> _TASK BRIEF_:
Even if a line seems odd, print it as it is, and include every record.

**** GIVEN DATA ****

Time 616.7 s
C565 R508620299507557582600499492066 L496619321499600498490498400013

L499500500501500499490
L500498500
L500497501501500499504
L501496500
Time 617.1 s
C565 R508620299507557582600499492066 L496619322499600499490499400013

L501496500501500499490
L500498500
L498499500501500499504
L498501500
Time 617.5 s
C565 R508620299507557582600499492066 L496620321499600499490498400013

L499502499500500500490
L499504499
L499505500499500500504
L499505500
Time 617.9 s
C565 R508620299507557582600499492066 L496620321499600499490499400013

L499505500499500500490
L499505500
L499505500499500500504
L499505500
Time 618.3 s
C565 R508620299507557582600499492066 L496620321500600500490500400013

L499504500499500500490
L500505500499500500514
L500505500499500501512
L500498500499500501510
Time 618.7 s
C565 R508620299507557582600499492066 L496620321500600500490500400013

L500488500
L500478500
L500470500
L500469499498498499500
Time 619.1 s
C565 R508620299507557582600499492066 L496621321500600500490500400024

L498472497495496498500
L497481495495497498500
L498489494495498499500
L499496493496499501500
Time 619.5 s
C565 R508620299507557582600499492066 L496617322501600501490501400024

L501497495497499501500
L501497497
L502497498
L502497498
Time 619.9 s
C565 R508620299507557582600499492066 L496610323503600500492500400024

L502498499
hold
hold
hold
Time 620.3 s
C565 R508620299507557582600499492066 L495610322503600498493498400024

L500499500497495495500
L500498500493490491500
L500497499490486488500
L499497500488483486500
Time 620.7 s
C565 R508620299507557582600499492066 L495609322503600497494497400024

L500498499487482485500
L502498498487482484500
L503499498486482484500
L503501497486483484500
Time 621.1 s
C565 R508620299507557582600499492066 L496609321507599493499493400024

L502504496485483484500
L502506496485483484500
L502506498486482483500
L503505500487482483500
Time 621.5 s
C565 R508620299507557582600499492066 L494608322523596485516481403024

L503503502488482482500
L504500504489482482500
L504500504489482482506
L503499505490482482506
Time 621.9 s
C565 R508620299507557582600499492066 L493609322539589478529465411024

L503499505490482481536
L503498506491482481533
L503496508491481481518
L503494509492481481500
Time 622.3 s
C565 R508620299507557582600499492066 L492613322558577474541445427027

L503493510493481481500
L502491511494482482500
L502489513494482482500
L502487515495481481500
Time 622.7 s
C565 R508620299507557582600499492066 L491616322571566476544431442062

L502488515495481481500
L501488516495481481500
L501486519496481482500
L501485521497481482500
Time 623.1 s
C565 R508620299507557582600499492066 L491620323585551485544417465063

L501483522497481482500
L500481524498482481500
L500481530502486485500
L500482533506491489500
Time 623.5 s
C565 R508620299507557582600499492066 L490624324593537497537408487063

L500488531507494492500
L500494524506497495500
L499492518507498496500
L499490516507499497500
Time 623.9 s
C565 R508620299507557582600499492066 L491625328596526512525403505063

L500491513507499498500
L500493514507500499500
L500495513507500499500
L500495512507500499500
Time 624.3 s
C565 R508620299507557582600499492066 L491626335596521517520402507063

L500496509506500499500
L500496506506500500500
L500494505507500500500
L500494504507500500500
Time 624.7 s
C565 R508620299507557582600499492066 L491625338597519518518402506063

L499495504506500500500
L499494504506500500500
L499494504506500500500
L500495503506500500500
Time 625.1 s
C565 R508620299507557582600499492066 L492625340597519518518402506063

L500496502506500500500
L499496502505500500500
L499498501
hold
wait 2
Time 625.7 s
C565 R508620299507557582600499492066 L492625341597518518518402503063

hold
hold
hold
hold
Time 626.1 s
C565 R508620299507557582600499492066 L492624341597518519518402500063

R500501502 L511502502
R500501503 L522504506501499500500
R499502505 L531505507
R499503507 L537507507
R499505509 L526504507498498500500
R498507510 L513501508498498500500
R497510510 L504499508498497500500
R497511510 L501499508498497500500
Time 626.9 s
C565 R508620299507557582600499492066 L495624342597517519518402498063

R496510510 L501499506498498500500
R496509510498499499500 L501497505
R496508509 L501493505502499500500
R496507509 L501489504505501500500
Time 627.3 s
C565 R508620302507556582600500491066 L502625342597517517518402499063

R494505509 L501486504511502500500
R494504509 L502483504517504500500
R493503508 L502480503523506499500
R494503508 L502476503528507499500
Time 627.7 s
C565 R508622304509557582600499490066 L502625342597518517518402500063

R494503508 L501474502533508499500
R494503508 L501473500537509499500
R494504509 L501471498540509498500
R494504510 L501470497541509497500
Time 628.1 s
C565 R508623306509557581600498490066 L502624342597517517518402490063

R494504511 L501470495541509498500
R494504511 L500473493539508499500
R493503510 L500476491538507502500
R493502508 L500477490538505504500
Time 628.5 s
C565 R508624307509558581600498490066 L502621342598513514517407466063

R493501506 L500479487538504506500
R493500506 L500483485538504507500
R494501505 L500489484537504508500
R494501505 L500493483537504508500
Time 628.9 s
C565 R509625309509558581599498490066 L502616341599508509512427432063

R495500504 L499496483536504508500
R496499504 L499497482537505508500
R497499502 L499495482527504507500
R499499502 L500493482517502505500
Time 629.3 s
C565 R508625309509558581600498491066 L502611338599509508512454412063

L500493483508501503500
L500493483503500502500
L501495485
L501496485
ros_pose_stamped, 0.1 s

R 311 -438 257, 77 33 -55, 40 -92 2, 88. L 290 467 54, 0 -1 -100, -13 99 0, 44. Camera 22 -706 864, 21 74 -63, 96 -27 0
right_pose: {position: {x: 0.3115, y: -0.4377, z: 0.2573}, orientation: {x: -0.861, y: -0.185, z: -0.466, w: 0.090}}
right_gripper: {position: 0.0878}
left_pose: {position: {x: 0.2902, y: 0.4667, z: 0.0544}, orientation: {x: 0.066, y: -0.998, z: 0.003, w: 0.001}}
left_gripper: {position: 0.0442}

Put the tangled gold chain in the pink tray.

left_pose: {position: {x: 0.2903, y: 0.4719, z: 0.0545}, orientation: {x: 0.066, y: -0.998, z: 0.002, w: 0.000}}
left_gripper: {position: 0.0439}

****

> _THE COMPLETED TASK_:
Time 616.7 s
C565 R508620299507557582600499492066 L496619321499600498490498400013

L499500500501500499490
L500498500
L500497501501500499504
L501496500
Time 617.1 s
C565 R508620299507557582600499492066 L496619322499600499490499400013

L501496500501500499490
L500498500
L498499500501500499504
L498501500
Time 617.5 s
C565 R508620299507557582600499492066 L496620321499600499490498400013

L499502499500500500490
L499504499
L499505500499500500504
L499505500
Time 617.9 s
C565 R508620299507557582600499492066 L496620321499600499490499400013

L499505500499500500490
L499505500
L499505500499500500504
L499505500
Time 618.3 s
C565 R508620299507557582600499492066 L496620321500600500490500400013

L499504500499500500490
L500505500499500500514
L500505500499500501512
L500498500499500501510
Time 618.7 s
C565 R508620299507557582600499492066 L496620321500600500490500400013

L500488500
L500478500
L500470500
L500469499498498499500
Time 619.1 s
C565 R508620299507557582600499492066 L496621321500600500490500400024

L498472497495496498500
L497481495495497498500
L498489494495498499500
L499496493496499501500
Time 619.5 s
C565 R508620299507557582600499492066 L496617322501600501490501400024

L501497495497499501500
L501497497
L502497498
L502497498
Time 619.9 s
C565 R508620299507557582600499492066 L496610323503600500492500400024

L502498499
hold
hold
hold
Time 620.3 s
C565 R508620299507557582600499492066 L495610322503600498493498400024

L500499500497495495500
L500498500493490491500
L500497499490486488500
L499497500488483486500
Time 620.7 s
C565 R508620299507557582600499492066 L495609322503600497494497400024

L500498499487482485500
L502498498487482484500
L503499498486482484500
L503501497486483484500
Time 621.1 s
C565 R508620299507557582600499492066 L496609321507599493499493400024

L502504496485483484500
L502506496485483484500
L502506498486482483500
L503505500487482483500
Time 621.5 s
C565 R508620299507557582600499492066 L494608322523596485516481403024

L503503502488482482500
L504500504489482482500
L504500504489482482506
L503499505490482482506
Time 621.9 s
C565 R508620299507557582600499492066 L493609322539589478529465411024

L503499505490482481536
L503498506491482481533
L503496508491481481518
L503494509492481481500
Time 622.3 s
C565 R508620299507557582600499492066 L492613322558577474541445427027

L503493510493481481500
L502491511494482482500
L502489513494482482500
L502487515495481481500
Time 622.7 s
C565 R508620299507557582600499492066 L491616322571566476544431442062

L502488515495481481500
L501488516495481481500
L501486519496481482500
L501485521497481482500
Time 623.1 s
C565 R508620299507557582600499492066 L491620323585551485544417465063

L501483522497481482500
L500481524498482481500
L500481530502486485500
L500482533506491489500
Time 623.5 s
C565 R508620299507557582600499492066 L490624324593537497537408487063

L500488531507494492500
L500494524506497495500
L499492518507498496500
L499490516507499497500
Time 623.9 s
C565 R508620299507557582600499492066 L491625328596526512525403505063

L500491513507499498500
L500493514507500499500
L500495513507500499500
L500495512507500499500
Time 624.3 s
C565 R508620299507557582600499492066 L491626335596521517520402507063

L500496509506500499500
L500496506506500500500
L500494505507500500500
L500494504507500500500
Time 624.7 s
C565 R508620299507557582600499492066 L491625338597519518518402506063

L499495504506500500500
L499494504506500500500
L499494504506500500500
L500495503506500500500
Time 625.1 s
C565 R508620299507557582600499492066 L492625340597519518518402506063

L500496502506500500500
L499496502505500500500
L499498501
hold
wait 2
Time 625.7 s
C565 R508620299507557582600499492066 L492625341597518518518402503063

hold
hold
hold
hold
Time 626.1 s
C565 R508620299507557582600499492066 L492624341597518519518402500063

R500501502 L511502502
R500501503 L522504506501499500500
R499502505 L531505507
R499503507 L537507507
R499505509 L526504507498498500500
R498507510 L513501508498498500500
R497510510 L504499508498497500500
R497511510 L501499508498497500500
Time 626.9 s
C565 R508620299507557582600499492066 L495624342597517519518402498063

R496510510 L501499506498498500500
R496509510498499499500 L501497505
R496508509 L501493505502499500500
R496507509 L501489504505501500500
Time 627.3 s
C565 R508620302507556582600500491066 L502625342597517517518402499063

R494505509 L501486504511502500500
R494504509 L502483504517504500500
R493503508 L502480503523506499500
R494503508 L502476503528507499500
Time 627.7 s
C565 R508622304509557582600499490066 L502625342597518517518402500063

R494503508 L501474502533508499500
R494503508 L501473500537509499500
R494504509 L501471498540509498500
R494504510 L501470497541509497500
Time 628.1 s
C565 R508623306509557581600498490066 L502624342597517517518402490063

R494504511 L501470495541509498500
R494504511 L500473493539508499500
R493503510 L500476491538507502500
R493502508 L500477490538505504500
Time 628.5 s
C565 R508624307509558581600498490066 L502621342598513514517407466063

R493501506 L500479487538504506500
R493500506 L500483485538504507500
R494501505 L500489484537504508500
R494501505 L500493483537504508500
Time 628.9 s
C565 R509625309509558581599498490066 L502616341599508509512427432063

R495500504 L499496483536504508500
R496499504 L499497482537505508500
R497499502 L499495482527504507500
R499499502 L500493482517502505500
Time 629.3 s
C565 R508625309509558581600498491066 L502611338599509508512454412063

L500493483508501503500
L500493483503500502500
L501495485
L501496485
ros_pose_stamped, 0.1 s

R 311 -438 257, 77 33 -55, 40 -92 2, 88. L 290 467 54, 0 -1 -100, -13 99 0, 44. Camera 22 -706 864, 21 74 -63, 96 -27 0
right_pose: {position: {x: 0.3115, y: -0.4377, z: 0.2573}, orientation: {x: -0.861, y: -0.185, z: -0.466, w: 0.090}}
right_gripper: {position: 0.0878}
left_pose: {position: {x: 0.2902, y: 0.4667, z: 0.0544}, orientation: {x: 0.066, y: -0.998, z: 0.003, w: 0.001}}
left_gripper: {position: 0.0442}

Put the tangled gold chain in the pink tray.

left_pose: {position: {x: 0.2903, y: 0.4719, z: 0.0545}, orientation: {x: 0.066, y: -0.998, z: 0.002, w: 0.000}}
left_gripper: {position: 0.0439}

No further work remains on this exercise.